Alfie e io (Adelphi, 512 pagg., 32 10 euro) è uno dei libri più belli, avvincenti e romanzeschi che abbia letto negli ultimi anni. Non è un romanzo, ma la storia del rapporto di vero affetto e cura e protezione tra l’autore, il biologo Carl Safina, e un assiolo. Non sapere cosa sia esattamente un assiolo aiuta molto, perché la strategia di Safina non è quella scolastica di parlare di un animale come un oggetto di studio, ma come un compagno di vita, descrivendone a poco a poco tutte le caratteristiche che, si badi bene, non sono affatto quelle descritte aridamente nei “manuali dei rapaci”.
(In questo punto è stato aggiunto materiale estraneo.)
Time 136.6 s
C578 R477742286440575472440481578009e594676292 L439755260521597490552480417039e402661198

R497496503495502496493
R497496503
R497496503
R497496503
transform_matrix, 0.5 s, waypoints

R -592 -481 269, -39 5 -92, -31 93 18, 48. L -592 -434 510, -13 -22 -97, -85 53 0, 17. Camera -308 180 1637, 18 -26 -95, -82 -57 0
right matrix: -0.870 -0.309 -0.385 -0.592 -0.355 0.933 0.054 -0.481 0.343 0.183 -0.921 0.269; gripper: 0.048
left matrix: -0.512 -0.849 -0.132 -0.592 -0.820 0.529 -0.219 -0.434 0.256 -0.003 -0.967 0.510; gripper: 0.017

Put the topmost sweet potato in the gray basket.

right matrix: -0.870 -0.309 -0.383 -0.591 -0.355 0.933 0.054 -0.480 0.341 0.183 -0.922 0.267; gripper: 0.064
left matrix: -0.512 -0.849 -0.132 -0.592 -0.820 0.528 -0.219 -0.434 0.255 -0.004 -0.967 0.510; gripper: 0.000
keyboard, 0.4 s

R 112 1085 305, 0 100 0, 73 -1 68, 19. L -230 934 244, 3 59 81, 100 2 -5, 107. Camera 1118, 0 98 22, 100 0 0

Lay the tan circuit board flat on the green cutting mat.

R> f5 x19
Cioè Alfie non è un “esemplare della sua specie” (Megascops asio), nella narrazione di Safina che lo coinvolge nelle vicissitudini del lockdown per il Covid-19, nel suo ménage matrimoniale e nell’addio a un parente malato terminale, ma è un individuo con le sue peculiari idiosincrasie, fisime, predilezioni come lo siamo noi individui della specie homo. Ed è una femmina, quindi assisteremo con partecipazione sia al suo salvataggio dopo la caduta dal nido forse attaccato da qualche predatore, che al momento in cui, trovatosi un partner di suo gradimento, battezzato semplicemente Plus One, Più Uno, metterà al mondo la nidiata.
La tesi di Safina, discutibile ma affascinante, è che la vita è una, intrecciata e solo apparentemente suddivisa in specie. E che il concetto di soggettività (se non proprio di coscienza in senso stretto) non è una prerogativa umana: anche un assiolo ha il suo fascio di percezioni, e notevolmente più sensibile del nostro se solo si pensa alle sue facoltà visive e uditive. Senza trascendere nel new age, Safina riesce a farci sentire il volo di Alfie dal suo punto di vista.